Remember to change the filepath location in the
read.csv() function to where the .csv dataset is
located on your computer. You can find the filepath by using the
file.choose() function.
Starting with this assignment, there will be less hand-holding through the analysis process.
read.csv() function to where the .csv dataset is
located on your computer, and then you can delete the # at
the start of line 26.For this Challenge Problem assignment, you are going to be using the UNESCO Institute of Statistics dataset on global student to teacher ratios.1 The data includes educational information at the country-level. The original documentation for this dataset can be found on its Tidy Tuesday page. Note that the Tidy Tuesday data has been merged with another dataset so that it also contains region information:
region: Continent/region name
sub.region: Sub-region name
region.code: Continent/region code
sub.region.code: Sub-region code
The goal of this assignment is to take you through the process of creating a data visualization from a basic ggplot to one that is appealing and easy to understand. The question of interest for this assignment is:
What are the student to teacher ratios in primary education for each continent/region in the world (excluding Antarctica) in the most recent year? Note: Use the most recent year we have data for each country (this may be different across countries).
[Hints: How many rows should there be for each country if you want the most recent year? Which educational level group are you interested in? Are there some countries with a missing value for region?] - No, the data is not in the appropriate form to answer the question. Currently, there are multiple rows for each country and for several education levels. The research question focuses on the primary education level group, so the data should be wrangled to remove countries with missing values, filter for the primary education level group, and include only one row per country.
[Hint: You should have 165 observations in your wrangled data frame.]
S_T <- student_teacher %>%
filter(!is.na(region), indicator == "Primary Education") %>%
group_by(country) %>%
filter(year == max(year, na.rm = TRUE))
nrow(S_T)
## [1] 165
[Hints: Which plot is better for comparing groups: histograms, boxplots, or density plots? No faceting allowed.]
ggplot(S_T, aes(x = student_ratio, y = region, fill = region)) +
geom_boxplot() +
theme_classic() +
labs(x = "Student To Teacher Ratio",
y = "Region",
title = "Primary Education: Student to Teacher Ratio by Region") +
scale_fill_paletteer_d("RSkittleBrewer::smarties") +
theme(legend.position = "none",
plot.title = element_text(size = 15, face = "bold", hjust = 1))

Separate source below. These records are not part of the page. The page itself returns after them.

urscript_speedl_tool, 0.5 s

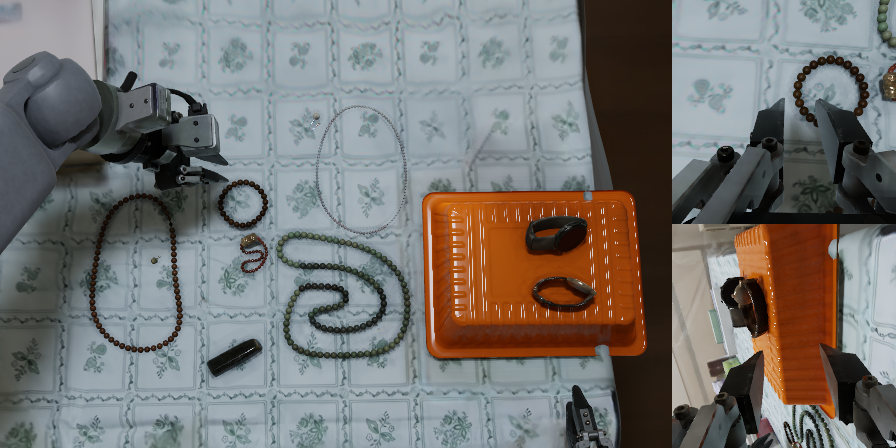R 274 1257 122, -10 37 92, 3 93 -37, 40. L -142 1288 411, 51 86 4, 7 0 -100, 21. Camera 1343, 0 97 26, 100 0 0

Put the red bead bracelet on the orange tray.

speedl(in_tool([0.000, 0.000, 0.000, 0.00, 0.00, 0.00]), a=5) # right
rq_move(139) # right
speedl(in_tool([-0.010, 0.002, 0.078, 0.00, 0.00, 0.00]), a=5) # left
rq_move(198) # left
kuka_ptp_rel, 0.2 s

Let’s improve the plot with these suggestions:
reorder, in descending order, the regions by the median of student to teacher ratio rather than by alphabetical order of region (HINT: if reordering outside of ggplot, e.g. using the mutate function, make sure there is no grouping structure on the data),
put the region variable on the y-axis and student to teacher ratio variable on the x-axis, if haven’t done so, so long labels can be seen,
customize the axes labels so that y has no label and x has an meaningful label, and
choose the classic theme for the plot.
S_T <- S_T %>%
ungroup() %>%
mutate(region = fct_reorder(region, student_ratio, .fun = median, .desc = TRUE))
ggplot(S_T, aes(x = student_ratio, y = region, fill = region)) +
geom_boxplot() +
theme_classic() +
labs(x = "Student To Teacher Ratio",
y = NULL,
title = "Primary Education: Student to Teacher Ratio by Region") +
scale_fill_paletteer_d("RSkittleBrewer::smarties") +
theme(legend.position = "none",
plot.title = element_text(size = 15, face = "bold", hjust = 1))

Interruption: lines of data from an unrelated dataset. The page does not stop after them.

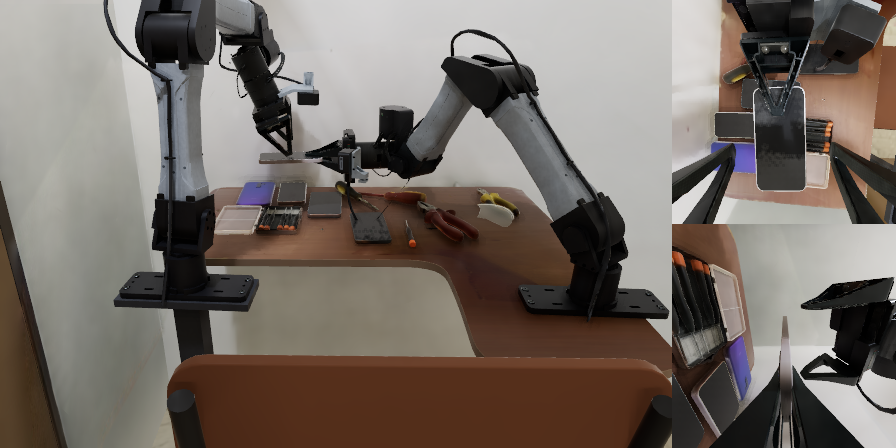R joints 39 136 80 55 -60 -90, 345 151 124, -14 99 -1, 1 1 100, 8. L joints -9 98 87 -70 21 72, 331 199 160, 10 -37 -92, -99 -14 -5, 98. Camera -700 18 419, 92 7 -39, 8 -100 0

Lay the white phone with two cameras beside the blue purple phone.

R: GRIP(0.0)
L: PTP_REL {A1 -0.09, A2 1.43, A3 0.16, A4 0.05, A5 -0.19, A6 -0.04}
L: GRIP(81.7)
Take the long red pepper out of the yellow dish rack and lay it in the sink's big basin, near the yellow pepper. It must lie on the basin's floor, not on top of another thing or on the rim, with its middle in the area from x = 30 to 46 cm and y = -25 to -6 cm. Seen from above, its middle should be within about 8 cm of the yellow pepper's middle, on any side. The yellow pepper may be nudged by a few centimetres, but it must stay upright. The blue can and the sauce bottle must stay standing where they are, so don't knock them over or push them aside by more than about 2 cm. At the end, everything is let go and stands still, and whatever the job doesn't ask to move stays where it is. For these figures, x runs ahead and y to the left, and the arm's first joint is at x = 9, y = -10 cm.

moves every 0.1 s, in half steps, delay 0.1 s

Educational Note: If this visualization was for a paper or a presentation, you could stop after this plot. However, you could add the raw data to the plot to show more detail for each region.

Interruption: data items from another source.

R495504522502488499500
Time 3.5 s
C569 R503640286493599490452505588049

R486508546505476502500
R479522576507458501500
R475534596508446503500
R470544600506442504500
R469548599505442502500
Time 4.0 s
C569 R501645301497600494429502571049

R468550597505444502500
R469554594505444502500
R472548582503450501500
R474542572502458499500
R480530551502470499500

Let’s include multiple geoms to provide even more information in one plot:
use the argument to remove outliers in the original geom (NOTE: proceed very carefully if doing this in practice! This is fine here because we are about to put all the points on the plot, including these),
modify the color of the original geom to
gray60,
add another geom layer of jittered points that is colored by region and semi-transparent, and
remove the legend.
[Note: Choose a color palette that you think is visually pleasing.]
##Setting the seed so that the same jittered plot is reproduced instead of always having random points
set.seed(20211026)
ggplot(S_T, aes(x = student_ratio, y = region, fill = region)) +
geom_boxplot(outlier.shape = NA, fill = "gray60") +
geom_jitter(aes(color = region), size = 2, alpha = 0.1) +
theme_classic() +
labs(x = "Student To Teacher Ratio",
y = NULL,
title = "Primary Education: Student to Teacher Ratio by Region") +
scale_color_paletteer_d("RSkittleBrewer::smarties") +
theme(legend.position = "none",
plot.title = element_text(size = 15, face = "bold", hjust = 1))
Educational Note: You might add the raw data to the visualization to identify gaps in each region (e.g., gap in Oceania) or to identify number of observations per region.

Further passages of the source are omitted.